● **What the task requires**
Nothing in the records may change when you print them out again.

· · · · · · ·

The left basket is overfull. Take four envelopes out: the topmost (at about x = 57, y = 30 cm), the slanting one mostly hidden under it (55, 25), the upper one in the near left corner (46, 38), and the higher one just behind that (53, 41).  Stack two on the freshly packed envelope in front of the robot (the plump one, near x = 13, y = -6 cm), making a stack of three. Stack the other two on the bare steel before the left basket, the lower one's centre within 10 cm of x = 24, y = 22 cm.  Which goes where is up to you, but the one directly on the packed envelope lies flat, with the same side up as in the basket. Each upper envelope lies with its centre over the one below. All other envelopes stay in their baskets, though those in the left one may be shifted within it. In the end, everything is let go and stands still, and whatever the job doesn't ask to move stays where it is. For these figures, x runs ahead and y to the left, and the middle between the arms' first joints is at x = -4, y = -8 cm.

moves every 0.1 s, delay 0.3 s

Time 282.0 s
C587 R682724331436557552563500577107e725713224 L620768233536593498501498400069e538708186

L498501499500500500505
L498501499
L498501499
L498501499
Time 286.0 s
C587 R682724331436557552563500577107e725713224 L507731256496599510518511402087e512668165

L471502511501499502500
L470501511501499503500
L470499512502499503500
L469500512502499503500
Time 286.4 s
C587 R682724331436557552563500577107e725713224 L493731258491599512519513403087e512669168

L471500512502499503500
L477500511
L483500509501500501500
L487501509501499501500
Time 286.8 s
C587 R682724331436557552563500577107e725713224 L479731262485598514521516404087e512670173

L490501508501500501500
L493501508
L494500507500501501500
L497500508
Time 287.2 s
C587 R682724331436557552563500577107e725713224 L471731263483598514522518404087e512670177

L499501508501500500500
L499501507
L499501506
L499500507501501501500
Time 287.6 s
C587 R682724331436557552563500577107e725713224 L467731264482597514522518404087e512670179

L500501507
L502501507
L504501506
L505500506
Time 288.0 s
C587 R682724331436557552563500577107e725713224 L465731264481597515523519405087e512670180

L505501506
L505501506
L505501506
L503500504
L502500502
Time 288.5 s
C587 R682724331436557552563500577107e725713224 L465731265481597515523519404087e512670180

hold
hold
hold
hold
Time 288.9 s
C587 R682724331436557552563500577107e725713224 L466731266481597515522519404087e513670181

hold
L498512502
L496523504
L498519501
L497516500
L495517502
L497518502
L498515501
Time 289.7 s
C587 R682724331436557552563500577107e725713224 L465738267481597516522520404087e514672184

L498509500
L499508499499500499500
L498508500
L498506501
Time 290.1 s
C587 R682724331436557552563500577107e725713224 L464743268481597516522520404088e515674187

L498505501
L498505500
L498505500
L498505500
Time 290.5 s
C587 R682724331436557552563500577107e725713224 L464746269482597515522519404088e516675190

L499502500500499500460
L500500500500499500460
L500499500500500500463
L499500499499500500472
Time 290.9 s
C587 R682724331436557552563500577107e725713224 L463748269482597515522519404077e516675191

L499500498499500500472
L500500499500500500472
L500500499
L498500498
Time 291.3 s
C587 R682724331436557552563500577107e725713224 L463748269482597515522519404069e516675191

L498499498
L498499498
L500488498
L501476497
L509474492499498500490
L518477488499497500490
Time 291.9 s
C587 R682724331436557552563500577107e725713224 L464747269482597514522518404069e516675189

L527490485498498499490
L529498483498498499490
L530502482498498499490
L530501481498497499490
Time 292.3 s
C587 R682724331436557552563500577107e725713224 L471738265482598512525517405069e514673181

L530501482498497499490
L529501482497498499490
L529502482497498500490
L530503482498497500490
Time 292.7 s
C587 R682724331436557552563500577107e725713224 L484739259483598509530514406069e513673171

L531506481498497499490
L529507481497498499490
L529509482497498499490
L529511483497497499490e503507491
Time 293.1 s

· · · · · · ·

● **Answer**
The left basket is overfull. Take four envelopes out: the topmost (at about x = 57, y = 30 cm), the slanting one mostly hidden under it (55, 25), the upper one in the near left corner (46, 38), and the higher one just behind that (53, 41).  Stack two on the freshly packed envelope in front of the robot (the plump one, near x = 13, y = -6 cm), making a stack of three. Stack the other two on the bare steel before the left basket, the lower one's centre within 10 cm of x = 24, y = 22 cm.  Which goes where is up to you, but the one directly on the packed envelope lies flat, with the same side up as in the basket. Each upper envelope lies with its centre over the one below. All other envelopes stay in their baskets, though those in the left one may be shifted within it. In the end, everything is let go and stands still, and whatever the job doesn't ask to move stays where it is. For these figures, x runs ahead and y to the left, and the middle between the arms' first joints is at x = -4, y = -8 cm.

moves every 0.1 s, delay 0.3 s

Time 282.0 s
C587 R682724331436557552563500577107e725713224 L620768233536593498501498400069e538708186

L498501499500500500505
L498501499
L498501499
L498501499
Time 286.0 s
C587 R682724331436557552563500577107e725713224 L507731256496599510518511402087e512668165

L471502511501499502500
L470501511501499503500
L470499512502499503500
L469500512502499503500
Time 286.4 s
C587 R682724331436557552563500577107e725713224 L493731258491599512519513403087e512669168

L471500512502499503500
L477500511
L483500509501500501500
L487501509501499501500
Time 286.8 s
C587 R682724331436557552563500577107e725713224 L479731262485598514521516404087e512670173

L490501508501500501500
L493501508
L494500507500501501500
L497500508
Time 287.2 s
C587 R682724331436557552563500577107e725713224 L471731263483598514522518404087e512670177

L499501508501500500500
L499501507
L499501506
L499500507501501501500
Time 287.6 s
C587 R682724331436557552563500577107e725713224 L467731264482597514522518404087e512670179

L500501507
L502501507
L504501506
L505500506
Time 288.0 s
C587 R682724331436557552563500577107e725713224 L465731264481597515523519405087e512670180

L505501506
L505501506
L505501506
L503500504
L502500502
Time 288.5 s
C587 R682724331436557552563500577107e725713224 L465731265481597515523519404087e512670180

hold
hold
hold
hold
Time 288.9 s
C587 R682724331436557552563500577107e725713224 L466731266481597515522519404087e513670181

hold
L498512502
L496523504
L498519501
L497516500
L495517502
L497518502
L498515501
Time 289.7 s
C587 R682724331436557552563500577107e725713224 L465738267481597516522520404087e514672184

L498509500
L499508499499500499500
L498508500
L498506501
Time 290.1 s
C587 R682724331436557552563500577107e725713224 L464743268481597516522520404088e515674187

L498505501
L498505500
L498505500
L498505500
Time 290.5 s
C587 R682724331436557552563500577107e725713224 L464746269482597515522519404088e516675190

L499502500500499500460
L500500500500499500460
L500499500500500500463
L499500499499500500472
Time 290.9 s
C587 R682724331436557552563500577107e725713224 L463748269482597515522519404077e516675191

L499500498499500500472
L500500499500500500472
L500500499
L498500498
Time 291.3 s
C587 R682724331436557552563500577107e725713224 L463748269482597515522519404069e516675191

L498499498
L498499498
L500488498
L501476497
L509474492499498500490
L518477488499497500490
Time 291.9 s
C587 R682724331436557552563500577107e725713224 L464747269482597514522518404069e516675189

L527490485498498499490
L529498483498498499490
L530502482498498499490
L530501481498497499490
Time 292.3 s
C587 R682724331436557552563500577107e725713224 L471738265482598512525517405069e514673181

L530501482498497499490
L529501482497498499490
L529502482497498500490
L530503482498497500490
Time 292.7 s
C587 R682724331436557552563500577107e725713224 L484739259483598509530514406069e513673171

L531506481498497499490
L529507481497498499490
L529509482497498499490
L529511483497497499490e503507491
Time 293.1 s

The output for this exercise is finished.